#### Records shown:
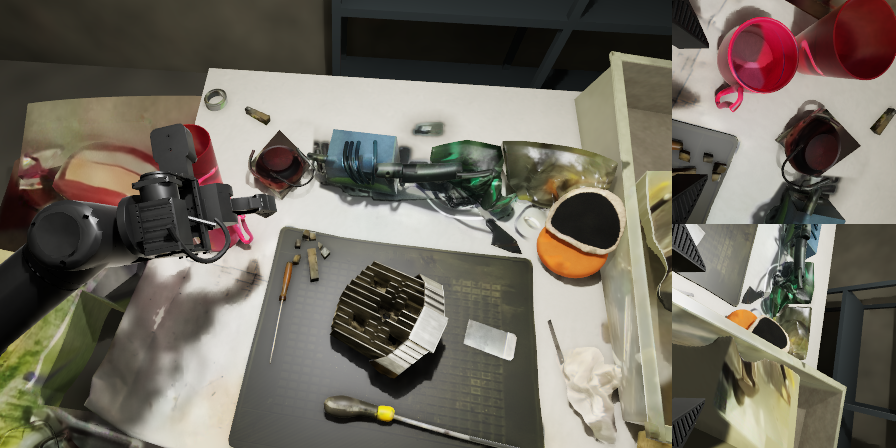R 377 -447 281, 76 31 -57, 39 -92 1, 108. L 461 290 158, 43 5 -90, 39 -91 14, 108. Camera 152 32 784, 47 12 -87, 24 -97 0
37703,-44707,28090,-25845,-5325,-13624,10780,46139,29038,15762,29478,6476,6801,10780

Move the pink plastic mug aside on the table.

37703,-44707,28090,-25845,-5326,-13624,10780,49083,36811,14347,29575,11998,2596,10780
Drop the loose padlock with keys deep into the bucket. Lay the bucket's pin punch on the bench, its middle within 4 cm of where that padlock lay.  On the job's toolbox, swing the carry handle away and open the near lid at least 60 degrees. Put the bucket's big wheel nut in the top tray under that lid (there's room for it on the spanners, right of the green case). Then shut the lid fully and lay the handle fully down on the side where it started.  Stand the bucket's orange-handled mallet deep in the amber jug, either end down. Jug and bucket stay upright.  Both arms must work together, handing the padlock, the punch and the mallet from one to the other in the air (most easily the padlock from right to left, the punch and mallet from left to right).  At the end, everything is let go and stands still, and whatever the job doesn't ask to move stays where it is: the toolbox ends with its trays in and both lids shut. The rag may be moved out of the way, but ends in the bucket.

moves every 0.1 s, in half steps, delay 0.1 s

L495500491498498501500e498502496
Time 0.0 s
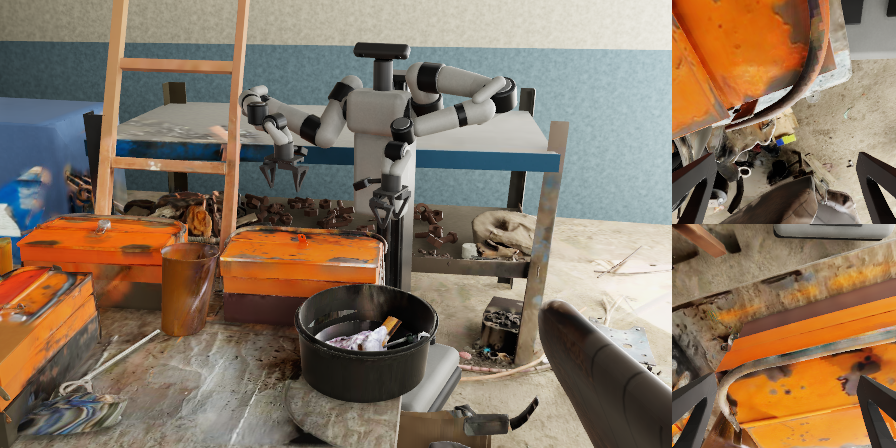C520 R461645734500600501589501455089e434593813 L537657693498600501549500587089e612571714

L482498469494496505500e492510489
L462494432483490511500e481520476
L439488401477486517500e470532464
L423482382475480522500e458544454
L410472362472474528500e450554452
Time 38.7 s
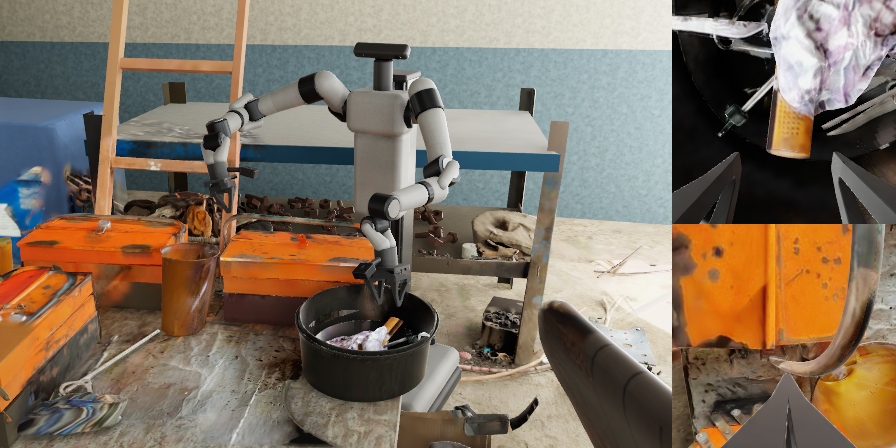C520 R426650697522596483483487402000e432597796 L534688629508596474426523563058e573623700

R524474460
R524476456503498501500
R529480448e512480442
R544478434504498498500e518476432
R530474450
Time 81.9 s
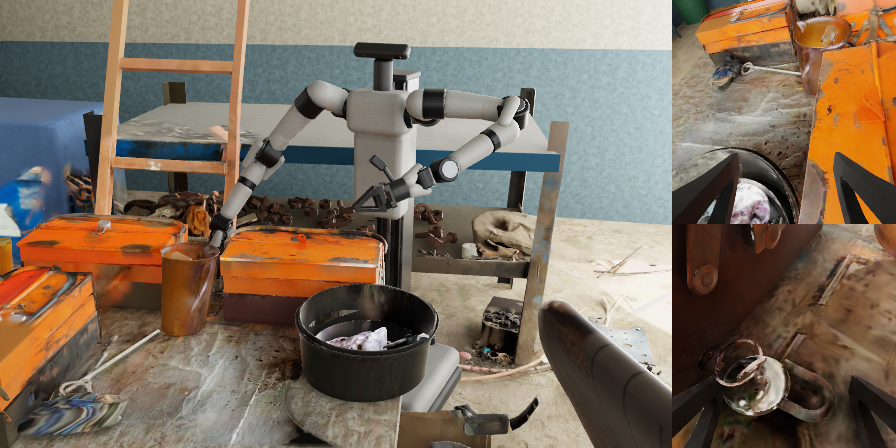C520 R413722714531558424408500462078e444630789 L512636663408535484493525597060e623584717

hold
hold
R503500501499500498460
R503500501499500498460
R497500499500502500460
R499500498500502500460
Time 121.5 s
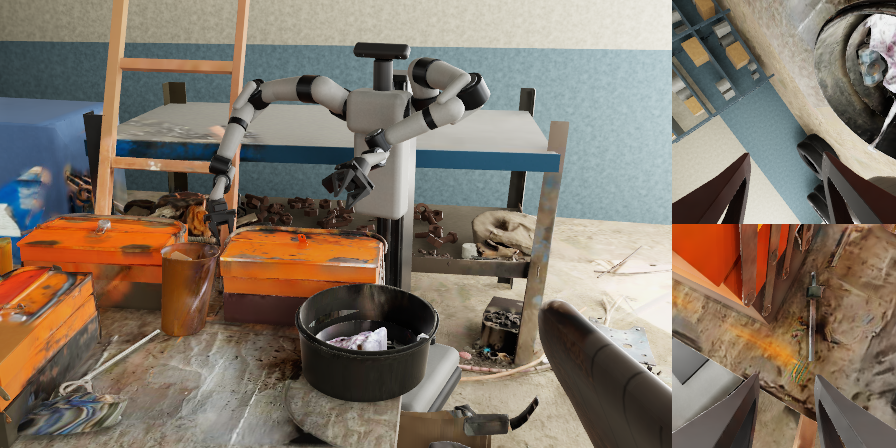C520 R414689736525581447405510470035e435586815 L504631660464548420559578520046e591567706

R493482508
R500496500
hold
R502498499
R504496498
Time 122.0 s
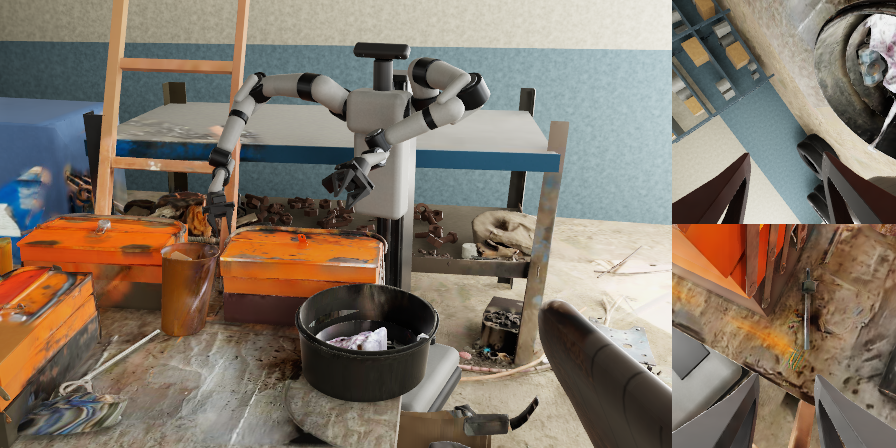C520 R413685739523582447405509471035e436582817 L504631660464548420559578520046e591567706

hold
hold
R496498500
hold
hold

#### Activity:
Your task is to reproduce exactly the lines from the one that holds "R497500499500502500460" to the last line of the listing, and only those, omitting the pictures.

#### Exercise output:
R497500499500502500460
R499500498500502500460
Time 121.5 s
C520 R414689736525581447405510470035e435586815 L504631660464548420559578520046e591567706

R493482508
R500496500
hold
R502498499
R504496498
Time 122.0 s
C520 R413685739523582447405509471035e436582817 L504631660464548420559578520046e591567706

hold
hold
R496498500
hold
hold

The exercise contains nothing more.